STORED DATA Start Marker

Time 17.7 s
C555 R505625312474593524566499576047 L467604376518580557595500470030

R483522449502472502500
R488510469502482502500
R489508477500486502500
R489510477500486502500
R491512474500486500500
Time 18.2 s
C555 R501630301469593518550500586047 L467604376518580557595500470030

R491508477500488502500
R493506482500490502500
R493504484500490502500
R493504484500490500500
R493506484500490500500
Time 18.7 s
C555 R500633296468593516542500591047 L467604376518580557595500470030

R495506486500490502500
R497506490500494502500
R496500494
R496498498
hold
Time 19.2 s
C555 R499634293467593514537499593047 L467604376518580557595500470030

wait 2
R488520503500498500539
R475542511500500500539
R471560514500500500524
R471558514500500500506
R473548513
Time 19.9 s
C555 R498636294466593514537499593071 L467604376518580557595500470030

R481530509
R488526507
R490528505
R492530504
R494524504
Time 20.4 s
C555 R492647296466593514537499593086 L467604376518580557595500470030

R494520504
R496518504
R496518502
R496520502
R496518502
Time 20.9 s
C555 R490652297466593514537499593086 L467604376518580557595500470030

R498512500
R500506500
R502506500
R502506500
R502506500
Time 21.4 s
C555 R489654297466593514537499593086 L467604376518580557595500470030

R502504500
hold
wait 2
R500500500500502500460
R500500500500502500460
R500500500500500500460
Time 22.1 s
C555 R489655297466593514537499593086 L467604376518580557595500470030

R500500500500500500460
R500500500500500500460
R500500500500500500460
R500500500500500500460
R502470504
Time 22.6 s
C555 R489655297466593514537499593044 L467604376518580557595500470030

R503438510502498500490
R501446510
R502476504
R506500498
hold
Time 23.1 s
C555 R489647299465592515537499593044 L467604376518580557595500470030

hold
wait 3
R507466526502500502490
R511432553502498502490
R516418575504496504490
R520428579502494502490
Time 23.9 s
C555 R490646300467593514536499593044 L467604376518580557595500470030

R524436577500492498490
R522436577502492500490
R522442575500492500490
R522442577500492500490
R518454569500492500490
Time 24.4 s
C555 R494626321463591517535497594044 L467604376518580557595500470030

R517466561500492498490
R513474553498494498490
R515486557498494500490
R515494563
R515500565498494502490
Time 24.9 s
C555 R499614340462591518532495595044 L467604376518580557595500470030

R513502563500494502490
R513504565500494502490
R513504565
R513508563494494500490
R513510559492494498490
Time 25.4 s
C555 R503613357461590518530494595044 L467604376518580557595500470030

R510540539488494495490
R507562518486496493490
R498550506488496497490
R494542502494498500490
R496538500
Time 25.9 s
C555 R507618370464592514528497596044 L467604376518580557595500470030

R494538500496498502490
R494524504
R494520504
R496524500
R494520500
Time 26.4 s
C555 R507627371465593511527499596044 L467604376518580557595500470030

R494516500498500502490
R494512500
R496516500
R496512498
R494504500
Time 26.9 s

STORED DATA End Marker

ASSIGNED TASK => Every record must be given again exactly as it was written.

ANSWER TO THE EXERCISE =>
Time 17.7 s
C555 R505625312474593524566499576047 L467604376518580557595500470030

R483522449502472502500
R488510469502482502500
R489508477500486502500
R489510477500486502500
R491512474500486500500
Time 18.2 s
C555 R501630301469593518550500586047 L467604376518580557595500470030

R491508477500488502500
R493506482500490502500
R493504484500490502500
R493504484500490500500
R493506484500490500500
Time 18.7 s
C555 R500633296468593516542500591047 L467604376518580557595500470030

R495506486500490502500
R497506490500494502500
R496500494
R496498498
hold
Time 19.2 s
C555 R499634293467593514537499593047 L467604376518580557595500470030

wait 2
R488520503500498500539
R475542511500500500539
R471560514500500500524
R471558514500500500506
R473548513
Time 19.9 s
C555 R498636294466593514537499593071 L467604376518580557595500470030

R481530509
R488526507
R490528505
R492530504
R494524504
Time 20.4 s
C555 R492647296466593514537499593086 L467604376518580557595500470030

R494520504
R496518504
R496518502
R496520502
R496518502
Time 20.9 s
C555 R490652297466593514537499593086 L467604376518580557595500470030

R498512500
R500506500
R502506500
R502506500
R502506500
Time 21.4 s
C555 R489654297466593514537499593086 L467604376518580557595500470030

R502504500
hold
wait 2
R500500500500502500460
R500500500500502500460
R500500500500500500460
Time 22.1 s
C555 R489655297466593514537499593086 L467604376518580557595500470030

R500500500500500500460
R500500500500500500460
R500500500500500500460
R500500500500500500460
R502470504
Time 22.6 s
C555 R489655297466593514537499593044 L467604376518580557595500470030

R503438510502498500490
R501446510
R502476504
R506500498
hold
Time 23.1 s
C555 R489647299465592515537499593044 L467604376518580557595500470030

hold
wait 3
R507466526502500502490
R511432553502498502490
R516418575504496504490
R520428579502494502490
Time 23.9 s
C555 R490646300467593514536499593044 L467604376518580557595500470030

R524436577500492498490
R522436577502492500490
R522442575500492500490
R522442577500492500490
R518454569500492500490
Time 24.4 s
C555 R494626321463591517535497594044 L467604376518580557595500470030

R517466561500492498490
R513474553498494498490
R515486557498494500490
R515494563
R515500565498494502490
Time 24.9 s
C555 R499614340462591518532495595044 L467604376518580557595500470030

R513502563500494502490
R513504565500494502490
R513504565
R513508563494494500490
R513510559492494498490
Time 25.4 s
C555 R503613357461590518530494595044 L467604376518580557595500470030

R510540539488494495490
R507562518486496493490
R498550506488496497490
R494542502494498500490
R496538500
Time 25.9 s
C555 R507618370464592514528497596044 L467604376518580557595500470030

R494538500496498502490
R494524504
R494520504
R496524500
R494520500
Time 26.4 s
C555 R507627371465593511527499596044 L467604376518580557595500470030

R494516500498500502490
R494512500
R496516500
R496512498
R494504500
Time 26.9 s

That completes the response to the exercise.